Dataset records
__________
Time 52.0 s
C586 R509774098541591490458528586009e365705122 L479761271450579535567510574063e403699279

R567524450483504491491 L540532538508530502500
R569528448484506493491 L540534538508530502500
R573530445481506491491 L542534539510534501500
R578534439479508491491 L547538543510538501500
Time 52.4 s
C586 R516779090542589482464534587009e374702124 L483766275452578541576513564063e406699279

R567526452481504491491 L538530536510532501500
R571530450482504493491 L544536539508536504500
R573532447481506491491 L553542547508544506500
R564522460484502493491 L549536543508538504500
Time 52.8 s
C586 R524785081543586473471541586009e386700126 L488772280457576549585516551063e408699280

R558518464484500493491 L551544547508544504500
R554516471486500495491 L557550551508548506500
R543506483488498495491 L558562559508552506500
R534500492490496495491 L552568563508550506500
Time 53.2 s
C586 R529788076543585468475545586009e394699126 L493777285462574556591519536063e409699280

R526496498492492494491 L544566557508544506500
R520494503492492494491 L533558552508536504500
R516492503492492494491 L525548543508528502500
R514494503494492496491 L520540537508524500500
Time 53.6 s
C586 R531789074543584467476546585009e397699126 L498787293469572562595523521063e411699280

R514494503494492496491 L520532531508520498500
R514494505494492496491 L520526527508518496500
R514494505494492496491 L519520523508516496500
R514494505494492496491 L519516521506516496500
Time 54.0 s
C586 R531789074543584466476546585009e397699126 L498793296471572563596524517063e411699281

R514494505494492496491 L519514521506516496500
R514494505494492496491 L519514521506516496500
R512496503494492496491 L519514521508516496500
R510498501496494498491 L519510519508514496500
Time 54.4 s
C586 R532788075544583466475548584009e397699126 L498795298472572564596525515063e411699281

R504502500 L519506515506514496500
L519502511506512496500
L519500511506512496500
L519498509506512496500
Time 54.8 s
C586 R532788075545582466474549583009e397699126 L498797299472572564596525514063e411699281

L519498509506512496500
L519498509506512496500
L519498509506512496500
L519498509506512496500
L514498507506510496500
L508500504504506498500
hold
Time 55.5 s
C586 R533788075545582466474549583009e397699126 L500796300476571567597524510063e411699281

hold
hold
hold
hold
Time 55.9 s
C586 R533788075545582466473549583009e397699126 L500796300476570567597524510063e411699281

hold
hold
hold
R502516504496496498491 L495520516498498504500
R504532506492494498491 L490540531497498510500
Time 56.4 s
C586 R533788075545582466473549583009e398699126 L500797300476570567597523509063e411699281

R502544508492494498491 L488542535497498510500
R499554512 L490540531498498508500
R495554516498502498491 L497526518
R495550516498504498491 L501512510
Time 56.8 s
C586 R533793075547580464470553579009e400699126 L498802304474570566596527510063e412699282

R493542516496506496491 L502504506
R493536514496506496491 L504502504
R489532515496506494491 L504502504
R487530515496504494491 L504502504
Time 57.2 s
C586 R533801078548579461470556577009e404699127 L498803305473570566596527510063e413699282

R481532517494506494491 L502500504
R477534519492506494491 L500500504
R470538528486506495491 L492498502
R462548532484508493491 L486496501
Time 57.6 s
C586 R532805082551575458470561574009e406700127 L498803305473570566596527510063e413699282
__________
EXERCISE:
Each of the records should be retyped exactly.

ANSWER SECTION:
Time 52.0 s
C586 R509774098541591490458528586009e365705122 L479761271450579535567510574063e403699279

R567524450483504491491 L540532538508530502500
R569528448484506493491 L540534538508530502500
R573530445481506491491 L542534539510534501500
R578534439479508491491 L547538543510538501500
Time 52.4 s
C586 R516779090542589482464534587009e374702124 L483766275452578541576513564063e406699279

R567526452481504491491 L538530536510532501500
R571530450482504493491 L544536539508536504500
R573532447481506491491 L553542547508544506500
R564522460484502493491 L549536543508538504500
Time 52.8 s
C586 R524785081543586473471541586009e386700126 L488772280457576549585516551063e408699280

R558518464484500493491 L551544547508544504500
R554516471486500495491 L557550551508548506500
R543506483488498495491 L558562559508552506500
R534500492490496495491 L552568563508550506500
Time 53.2 s
C586 R529788076543585468475545586009e394699126 L493777285462574556591519536063e409699280

R526496498492492494491 L544566557508544506500
R520494503492492494491 L533558552508536504500
R516492503492492494491 L525548543508528502500
R514494503494492496491 L520540537508524500500
Time 53.6 s
C586 R531789074543584467476546585009e397699126 L498787293469572562595523521063e411699280

R514494503494492496491 L520532531508520498500
R514494505494492496491 L520526527508518496500
R514494505494492496491 L519520523508516496500
R514494505494492496491 L519516521506516496500
Time 54.0 s
C586 R531789074543584466476546585009e397699126 L498793296471572563596524517063e411699281

R514494505494492496491 L519514521506516496500
R514494505494492496491 L519514521506516496500
R512496503494492496491 L519514521508516496500
R510498501496494498491 L519510519508514496500
Time 54.4 s
C586 R532788075544583466475548584009e397699126 L498795298472572564596525515063e411699281

R504502500 L519506515506514496500
L519502511506512496500
L519500511506512496500
L519498509506512496500
Time 54.8 s
C586 R532788075545582466474549583009e397699126 L498797299472572564596525514063e411699281

L519498509506512496500
L519498509506512496500
L519498509506512496500
L519498509506512496500
L514498507506510496500
L508500504504506498500
hold
Time 55.5 s
C586 R533788075545582466474549583009e397699126 L500796300476571567597524510063e411699281

hold
hold
hold
hold
Time 55.9 s
C586 R533788075545582466473549583009e397699126 L500796300476570567597524510063e411699281

hold
hold
hold
R502516504496496498491 L495520516498498504500
R504532506492494498491 L490540531497498510500
Time 56.4 s
C586 R533788075545582466473549583009e398699126 L500797300476570567597523509063e411699281

R502544508492494498491 L488542535497498510500
R499554512 L490540531498498508500
R495554516498502498491 L497526518
R495550516498504498491 L501512510
Time 56.8 s
C586 R533793075547580464470553579009e400699126 L498802304474570566596527510063e412699282

R493542516496506496491 L502504506
R493536514496506496491 L504502504
R489532515496506494491 L504502504
R487530515496504494491 L504502504
Time 57.2 s
C586 R533801078548579461470556577009e404699127 L498803305473570566596527510063e413699282

R481532517494506494491 L502500504
R477534519492506494491 L500500504
R470538528486506495491 L492498502
R462548532484508493491 L486496501
Time 57.6 s
C586 R532805082551575458470561574009e406700127 L498803305473570566596527510063e413699282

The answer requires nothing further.